In another attempt to explore Ribadesella’s pre-history, we went to the site of reputed dinosaur footprints.

The map confused us, and we wandered the lovely hillsides in the rain…

…until it started pouring, and we ducked into a bar, whose tender told us “imposible” due to the heignt of the ocean and the rain deteriorating the stairs. So we returned to the colorful streets just in time for the sun to peek out.

Then we walked from our AirBnB in the direction opposite our regular cafe and climbed the street to this view.

In preparation for the arrival of Val’s brother, Tony, and his children, we moved to a different AirBnB overlooking the harbor.

Picking up Tony, Alexander, and Mateo from the train station in Oviedo (the capital of Asturia, about one hour from Ribadesella), these sculptures caught my eye.

The next day, Tony drove us around several towns and beach sites, such as Llastres.

Then Llanes, where we finally found some dinosaur footprints.

We also hit some places that might not have names.

We returned to Oviedo for a day before Tony and the boys hopped the train home. The car-free Old Town district is beautiful, with stone walkways, and stunning street sculptures and statues. Even a life-size Woody Allen, made in tribute to his shooting scenes there for Vicky Cristina Barcelona.

Now, about that hike that led off this blog entry. Val found it in a guidebook, which described the segment of the Ruta del Cares between Poncebos and Cain as one of the most picturesque in Spain. It is eight miles out and those same eight miles back (though they’re not called miles there), including a daunting first two miles mostly uphill mostly on scree and the trail occasionally narrowing to about two meters (European for “yards”), with sheer 500-meter drops to the raging river (not that the raging part would matter).

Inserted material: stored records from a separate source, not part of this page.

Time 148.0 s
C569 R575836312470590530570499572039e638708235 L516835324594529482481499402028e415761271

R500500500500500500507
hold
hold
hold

Poncebos as a placename on the map is mainly there as a marker for the trailhead and the hydroelectric plant powered by Rio Cares. We saw three other buildings, which all seemed to be housing for hikers. We stayed at Hostal Poncebos.

We arrived with enough light remaining for me to scout that initial ascent. With the mile jog from hotel to trailhead, it was a four-mile round trip.

In the next photo, see that white speck almost exactly in the middle? That’s the river.

Not too much after finding the goats, I headed back for a trout dinner at the hostal that I might have seen caught from the bank outside the dining room window.

Here are the next day’s hike highlights.

More goats way farther along the trail than I’d gone the previous evening.